= Death of Bernard Mongan =

British soldier who died at age 33

Lance Corporal Bernard Mongan, often called Bernie, was a British soldier serving with the Royal Signals, who in 2020 aged 33 was found dead in Catterick Garrison barracks.

== Life ==
Bernard Mongan, was born in Bristol, England, though he spent most of his childhood in Ireland and there developed a "soft southern Irish accent" according to the newspaper IrishCentral. He joined the British Army's Irish Guards in 2004 and fought in the Iraq War, leaving the British Army in 2012 only to rejoin in 2015 with the Royal Corps of Signals. He had three children with his wife Beth who he had separated from, though they remained on friendly terms.

During his time in the army, Mongan was allegedly repeatedly bullied by fellow soldiers and senior officers, and shortly before his death had begun keeping records of his "perceived mistreatment" including issues with two sergeants against which he considered lodging a formal service complaint. Incidents reported by colleagues at a 2025 inquest included: Mongan had been screamed at by superior officers in front of other soldiers while on military exercises, made to clean officers' cars in his own time, and been "forced" to do extra runs in his lunch breaks without being given time to eat after failing a fitness test – going against the army's policy that 'Physical exercise is not allowed to be used in the British Army as a punishment'. The BBC reported after his death that Mongan had tried to kill himself several times after the breakdown of his marriage, and spent time at a recovery centre run by Help For Heroes in 2016.

=== Assault ===
Mongan was the victim of a serious assault at Catterick Garrison in 2018, with a police investigation into the events still ongoing at the time of his death.

According to the mother of his children Beth, Mongan had been "violently assaulted by two soldiers from Northern Ireland in November 2018." She went onto say, Mongan:...had been bullied quite a bit over the last couple of years. He was beaten up and as far as I am aware it is being treated as a racist incident. There were several other occasions when he felt he was being treated unfairly by senior members of his battalion.Bella Innes, a veteran support worker who had personally known Mongan for a decade, commented on the attack:Bernie was intensely bullied. He told me he was beaten up by two Irish Guardsmen because he had a southern Irish accent. He said they called him a terrorist, beat him to the ground and jumped on his head. His face was black and blue. I know he has been bullied a lot in the past.

== Death ==
Mongan was due to start an attachment with the British Army's 77th Brigade at Denison Barracks in Hermitage, Berkshire on 7 January 2020, which he was said to have been happy about and looking forward to; however, neither Catterick Garrison nor his new unit noticed that he was missing after failing to report for his new posting. On 23 January 2020, three weeks after last been seen, Mongan's body was discovered after an "unusual smell" was noticed coming from his room in the accommodation block at Catterick Garrison barracks.

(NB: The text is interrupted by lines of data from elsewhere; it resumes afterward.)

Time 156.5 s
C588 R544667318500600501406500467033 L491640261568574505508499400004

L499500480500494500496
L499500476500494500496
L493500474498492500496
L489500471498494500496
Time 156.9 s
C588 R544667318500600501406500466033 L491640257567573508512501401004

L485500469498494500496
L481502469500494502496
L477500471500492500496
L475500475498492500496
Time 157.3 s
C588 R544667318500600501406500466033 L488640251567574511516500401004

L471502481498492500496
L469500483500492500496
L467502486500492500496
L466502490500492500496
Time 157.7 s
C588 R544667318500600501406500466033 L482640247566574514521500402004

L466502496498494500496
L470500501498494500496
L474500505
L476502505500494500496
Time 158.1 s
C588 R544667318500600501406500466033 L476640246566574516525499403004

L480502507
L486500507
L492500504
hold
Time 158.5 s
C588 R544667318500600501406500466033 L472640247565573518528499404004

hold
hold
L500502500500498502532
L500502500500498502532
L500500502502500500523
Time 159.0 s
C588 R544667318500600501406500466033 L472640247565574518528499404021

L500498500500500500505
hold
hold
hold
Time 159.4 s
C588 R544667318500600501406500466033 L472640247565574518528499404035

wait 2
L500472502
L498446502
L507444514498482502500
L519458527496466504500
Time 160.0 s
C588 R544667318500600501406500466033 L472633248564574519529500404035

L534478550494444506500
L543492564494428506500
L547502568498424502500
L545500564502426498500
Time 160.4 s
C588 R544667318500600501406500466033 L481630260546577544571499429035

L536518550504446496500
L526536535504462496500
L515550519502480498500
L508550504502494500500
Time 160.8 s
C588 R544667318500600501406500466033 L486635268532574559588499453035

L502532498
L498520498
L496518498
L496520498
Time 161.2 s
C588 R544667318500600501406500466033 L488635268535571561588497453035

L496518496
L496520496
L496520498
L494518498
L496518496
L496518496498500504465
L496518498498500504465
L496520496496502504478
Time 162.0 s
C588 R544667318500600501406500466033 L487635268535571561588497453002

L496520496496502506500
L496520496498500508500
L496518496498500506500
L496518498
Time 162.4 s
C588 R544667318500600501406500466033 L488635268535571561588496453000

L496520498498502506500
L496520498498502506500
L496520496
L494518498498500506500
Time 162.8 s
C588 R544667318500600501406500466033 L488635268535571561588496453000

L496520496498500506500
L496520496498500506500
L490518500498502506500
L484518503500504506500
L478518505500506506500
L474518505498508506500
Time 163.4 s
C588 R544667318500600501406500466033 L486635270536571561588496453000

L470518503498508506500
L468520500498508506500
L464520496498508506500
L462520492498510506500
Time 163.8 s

Mongan's funeral was held on 20 February in Ossett, West Yorkshire, England.

== Legacy ==
In 2020 Mongan's mother, Mary Mongan, began a Change.org petition "to gather support to reveal the answers about her son's mysterious death" and uploaded a tribute to Mongan's life on Facebook.

An army investigation into his death, in July 2021, found that "failings in the proper management of personnel led to the delay in the discovery of L/Cpl Mongan". The same investigation also found that reports of bullying committed against Mongan were not properly investigated. The head of the Army Services Group, Brigadier Edward Chamberlain, released a statement, following the army investigation, saying, "There were clearly failings in our duty of care to Lance Corporal Mongan. The delay in discovering he was deceased was unacceptable and profoundly regrettable. We are truly sorry that such a situation should have arisen."

An inquest into Mongan's death opened in June 2025, with new evidence heard that one army officer "had been posting videos on a WhatsApp group of humiliations of Bernie" while he was still alive. Barbiturates including Promethazine and Phenobarbital, which have a sedating effect, were found in his system suggesting poisoning as a cause of death; however, due to the advanced decomposition of the corpse, it was reported doctors found it difficult to determine. The attending paramedic when Mongan's body was found told the inquest that there was "no evidence of self-harm or suicide", adding:There were no empty medication bottles nearby or signs of self-harm and [the body] had severe stages of decomposition, which made it harder to work out his death.Also giving evidence, pathologist Dr Nigel Cooper commented:The levels of the two drugs can't kill him alone and would require a third substance, there was an empty Jack Daniel's whiskey bottle found in his room...but no evidence of when or how quickly the alcohol was consumed.
He added that there had been nothing such as problems with L/Cpl Mongan's heart or brain to explain his sudden death, and no injuries had been found on his body. The inquiry finished by recording an open conclusion, with the cause of death still "unascertained". Bernie’s widow Beth stated to the media after the inquiry closed that it was her belief that Bernie had taken his own life. An army spokesperson told the media:We deeply regret and apologise for the shortfalls in our duty of care towards him [Mongan], which were clearly unacceptable.